Wednesday, April 23, 2014

Poem a Day: 23

Dear Friendly Target Employee

I appreciate your smile and the eye contact
as I make my way out of the store. I might
also cherish, in another setting (and at
an earlier age ... definitely at an earlier age),

your somewhat exuberant walk -- the
bounce in each of your steps as you
lift off your toes just a bit, launching
skyward. And your red shirt, which

definitely looks ironed, drapes stiffly
over your lanky (perhaps concave?)
chest, making me suspect you might be
a bit fragile, a tad vulnerable, despite

that leonine smile.
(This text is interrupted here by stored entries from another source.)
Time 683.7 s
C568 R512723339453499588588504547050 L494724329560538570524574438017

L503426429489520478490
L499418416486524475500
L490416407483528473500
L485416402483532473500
But I also suspect
that it was your voice, loud and
commanding, I heard blasting over
the shoe racks, ten minutes ago, where

I stood examining the flats, that it
was your voice ordering an unseen
employee to "USE YOUR PA" and
"TAKE A BREAK," your voice

drilling like a warning bell into my
revery, your voice that must've moved
that gray-haired old man with the flat
bed cart into the next aisle and then

bam bam bam into the shelving,
like a frightened and disoriented bug
hitting the back wall of a kitchen
in front of a big black boot.


And, if I can be frank, your massive
beard and mustache, reaching like Noah's
(but vigorous and dark brown) halfway
down your hollow chest?  Well, that,

dear sir, that bouncing flap of hair --
it looks like a small beaver attached
to your grin, and I have to say that it
scares the everliving crap out of me.